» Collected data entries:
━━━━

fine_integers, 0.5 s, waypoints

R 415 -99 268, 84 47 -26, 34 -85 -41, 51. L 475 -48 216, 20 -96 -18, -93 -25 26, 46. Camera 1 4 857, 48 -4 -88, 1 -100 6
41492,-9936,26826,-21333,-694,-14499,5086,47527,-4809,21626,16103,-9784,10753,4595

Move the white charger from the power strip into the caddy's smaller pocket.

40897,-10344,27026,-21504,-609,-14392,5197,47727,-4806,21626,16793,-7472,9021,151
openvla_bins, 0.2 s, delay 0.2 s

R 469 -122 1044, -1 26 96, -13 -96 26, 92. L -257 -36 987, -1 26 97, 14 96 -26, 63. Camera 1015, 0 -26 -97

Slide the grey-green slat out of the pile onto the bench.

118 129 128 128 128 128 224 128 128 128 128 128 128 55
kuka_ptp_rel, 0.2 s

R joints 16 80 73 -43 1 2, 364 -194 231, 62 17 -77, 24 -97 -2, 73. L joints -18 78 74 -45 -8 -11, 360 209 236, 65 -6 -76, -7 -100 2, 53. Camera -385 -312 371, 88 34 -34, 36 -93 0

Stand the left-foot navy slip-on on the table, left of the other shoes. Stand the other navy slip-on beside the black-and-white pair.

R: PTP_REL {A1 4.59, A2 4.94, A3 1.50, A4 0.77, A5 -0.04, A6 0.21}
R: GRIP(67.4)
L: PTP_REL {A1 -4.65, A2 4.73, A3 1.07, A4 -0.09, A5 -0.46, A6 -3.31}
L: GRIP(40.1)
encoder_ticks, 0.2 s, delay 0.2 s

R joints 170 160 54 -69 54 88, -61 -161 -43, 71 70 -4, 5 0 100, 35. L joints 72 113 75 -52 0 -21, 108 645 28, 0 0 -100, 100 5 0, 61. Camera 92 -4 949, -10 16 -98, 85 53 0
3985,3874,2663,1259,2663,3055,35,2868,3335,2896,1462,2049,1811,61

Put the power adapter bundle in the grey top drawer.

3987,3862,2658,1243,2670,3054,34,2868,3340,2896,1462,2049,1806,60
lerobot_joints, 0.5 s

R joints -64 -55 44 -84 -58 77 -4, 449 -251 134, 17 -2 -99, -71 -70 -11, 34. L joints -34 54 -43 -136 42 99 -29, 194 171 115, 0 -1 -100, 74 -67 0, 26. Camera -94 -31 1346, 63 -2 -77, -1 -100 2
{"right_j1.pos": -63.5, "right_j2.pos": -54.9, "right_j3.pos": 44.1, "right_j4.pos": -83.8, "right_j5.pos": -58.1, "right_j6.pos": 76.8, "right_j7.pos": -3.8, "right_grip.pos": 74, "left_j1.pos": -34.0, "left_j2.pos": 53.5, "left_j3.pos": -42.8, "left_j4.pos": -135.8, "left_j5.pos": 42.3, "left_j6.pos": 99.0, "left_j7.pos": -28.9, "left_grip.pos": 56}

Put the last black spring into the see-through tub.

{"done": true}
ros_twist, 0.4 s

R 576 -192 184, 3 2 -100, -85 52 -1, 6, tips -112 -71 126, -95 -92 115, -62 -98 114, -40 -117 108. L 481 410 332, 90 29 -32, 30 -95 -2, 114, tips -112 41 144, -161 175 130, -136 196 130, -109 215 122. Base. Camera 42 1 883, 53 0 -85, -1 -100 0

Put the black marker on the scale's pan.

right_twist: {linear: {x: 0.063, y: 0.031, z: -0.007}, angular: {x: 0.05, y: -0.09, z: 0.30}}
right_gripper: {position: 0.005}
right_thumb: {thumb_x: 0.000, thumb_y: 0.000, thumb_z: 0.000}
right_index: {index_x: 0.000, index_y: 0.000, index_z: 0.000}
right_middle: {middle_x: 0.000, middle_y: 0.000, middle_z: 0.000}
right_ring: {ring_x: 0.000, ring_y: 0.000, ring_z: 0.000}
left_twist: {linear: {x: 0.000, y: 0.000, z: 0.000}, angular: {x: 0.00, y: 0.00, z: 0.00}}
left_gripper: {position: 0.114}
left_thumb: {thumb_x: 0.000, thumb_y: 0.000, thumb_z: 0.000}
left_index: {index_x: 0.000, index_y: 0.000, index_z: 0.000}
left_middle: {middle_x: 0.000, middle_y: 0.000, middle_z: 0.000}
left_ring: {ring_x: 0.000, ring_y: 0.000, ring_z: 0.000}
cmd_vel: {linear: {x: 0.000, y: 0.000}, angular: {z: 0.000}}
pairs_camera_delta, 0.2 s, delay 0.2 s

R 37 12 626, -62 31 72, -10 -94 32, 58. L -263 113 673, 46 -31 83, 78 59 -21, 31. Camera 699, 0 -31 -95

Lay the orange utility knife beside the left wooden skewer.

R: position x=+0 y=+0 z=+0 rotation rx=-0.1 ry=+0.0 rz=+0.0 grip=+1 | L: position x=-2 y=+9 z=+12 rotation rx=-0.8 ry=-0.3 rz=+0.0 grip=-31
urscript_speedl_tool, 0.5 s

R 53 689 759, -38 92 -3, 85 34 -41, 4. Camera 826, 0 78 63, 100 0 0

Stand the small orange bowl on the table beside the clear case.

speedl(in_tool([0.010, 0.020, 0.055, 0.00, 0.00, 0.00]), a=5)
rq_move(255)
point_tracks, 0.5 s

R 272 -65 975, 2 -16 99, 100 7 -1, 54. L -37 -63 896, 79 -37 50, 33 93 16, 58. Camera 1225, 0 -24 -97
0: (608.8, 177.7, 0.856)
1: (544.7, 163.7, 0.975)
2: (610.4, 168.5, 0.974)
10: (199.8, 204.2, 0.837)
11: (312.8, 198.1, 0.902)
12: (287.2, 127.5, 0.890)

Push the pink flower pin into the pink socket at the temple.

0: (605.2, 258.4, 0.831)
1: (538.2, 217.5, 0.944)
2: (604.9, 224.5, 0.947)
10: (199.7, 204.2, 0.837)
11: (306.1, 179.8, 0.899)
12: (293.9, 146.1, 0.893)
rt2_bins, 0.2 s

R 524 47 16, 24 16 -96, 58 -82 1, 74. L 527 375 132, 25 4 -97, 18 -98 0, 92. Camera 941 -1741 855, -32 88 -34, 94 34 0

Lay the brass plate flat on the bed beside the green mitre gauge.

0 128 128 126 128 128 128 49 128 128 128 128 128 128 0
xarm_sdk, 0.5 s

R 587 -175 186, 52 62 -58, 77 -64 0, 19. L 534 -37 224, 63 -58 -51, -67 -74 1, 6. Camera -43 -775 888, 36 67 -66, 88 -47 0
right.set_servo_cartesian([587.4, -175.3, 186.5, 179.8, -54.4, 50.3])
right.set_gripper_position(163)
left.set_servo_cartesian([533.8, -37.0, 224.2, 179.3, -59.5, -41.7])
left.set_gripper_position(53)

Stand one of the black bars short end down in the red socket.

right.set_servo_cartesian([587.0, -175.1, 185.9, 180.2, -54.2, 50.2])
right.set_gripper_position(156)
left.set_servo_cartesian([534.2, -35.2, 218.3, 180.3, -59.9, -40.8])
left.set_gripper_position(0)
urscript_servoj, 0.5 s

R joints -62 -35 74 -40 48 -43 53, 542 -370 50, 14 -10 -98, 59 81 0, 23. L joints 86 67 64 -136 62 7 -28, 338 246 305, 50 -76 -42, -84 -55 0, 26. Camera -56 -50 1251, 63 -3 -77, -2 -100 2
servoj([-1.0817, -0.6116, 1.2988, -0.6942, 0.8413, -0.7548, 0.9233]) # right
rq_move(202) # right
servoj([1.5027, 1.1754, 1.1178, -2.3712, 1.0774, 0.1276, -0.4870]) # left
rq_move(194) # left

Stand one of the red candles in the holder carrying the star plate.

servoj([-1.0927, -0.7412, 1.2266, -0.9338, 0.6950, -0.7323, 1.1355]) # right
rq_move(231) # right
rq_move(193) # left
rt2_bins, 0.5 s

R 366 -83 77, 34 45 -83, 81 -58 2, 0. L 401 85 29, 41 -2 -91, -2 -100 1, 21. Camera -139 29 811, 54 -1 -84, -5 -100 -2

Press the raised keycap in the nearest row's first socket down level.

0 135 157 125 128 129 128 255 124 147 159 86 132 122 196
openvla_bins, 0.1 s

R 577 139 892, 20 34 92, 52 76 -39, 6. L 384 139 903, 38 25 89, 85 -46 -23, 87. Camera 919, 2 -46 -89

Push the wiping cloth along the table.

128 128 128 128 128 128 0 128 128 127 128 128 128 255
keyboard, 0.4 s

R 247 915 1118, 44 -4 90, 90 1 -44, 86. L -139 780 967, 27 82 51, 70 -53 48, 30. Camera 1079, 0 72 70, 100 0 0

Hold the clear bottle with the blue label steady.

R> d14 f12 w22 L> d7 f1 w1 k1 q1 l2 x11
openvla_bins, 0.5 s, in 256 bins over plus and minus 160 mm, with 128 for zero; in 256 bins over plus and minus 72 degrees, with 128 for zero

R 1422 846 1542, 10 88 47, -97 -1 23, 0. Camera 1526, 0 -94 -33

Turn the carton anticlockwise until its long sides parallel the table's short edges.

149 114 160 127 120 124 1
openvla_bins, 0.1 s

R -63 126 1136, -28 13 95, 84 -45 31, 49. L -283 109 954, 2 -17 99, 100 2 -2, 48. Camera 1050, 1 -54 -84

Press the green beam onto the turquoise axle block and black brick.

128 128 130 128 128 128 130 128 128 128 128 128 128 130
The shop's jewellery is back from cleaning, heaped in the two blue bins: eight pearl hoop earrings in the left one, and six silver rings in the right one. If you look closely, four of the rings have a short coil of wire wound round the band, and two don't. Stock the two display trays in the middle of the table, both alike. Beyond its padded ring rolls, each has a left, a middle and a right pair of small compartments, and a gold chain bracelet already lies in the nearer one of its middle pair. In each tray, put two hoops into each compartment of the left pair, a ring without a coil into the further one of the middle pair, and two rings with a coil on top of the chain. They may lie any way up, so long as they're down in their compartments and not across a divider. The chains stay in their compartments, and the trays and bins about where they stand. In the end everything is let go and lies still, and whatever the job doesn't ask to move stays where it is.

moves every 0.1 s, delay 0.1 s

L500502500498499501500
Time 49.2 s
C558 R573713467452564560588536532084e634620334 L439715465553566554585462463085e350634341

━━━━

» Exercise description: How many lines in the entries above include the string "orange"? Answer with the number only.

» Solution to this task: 2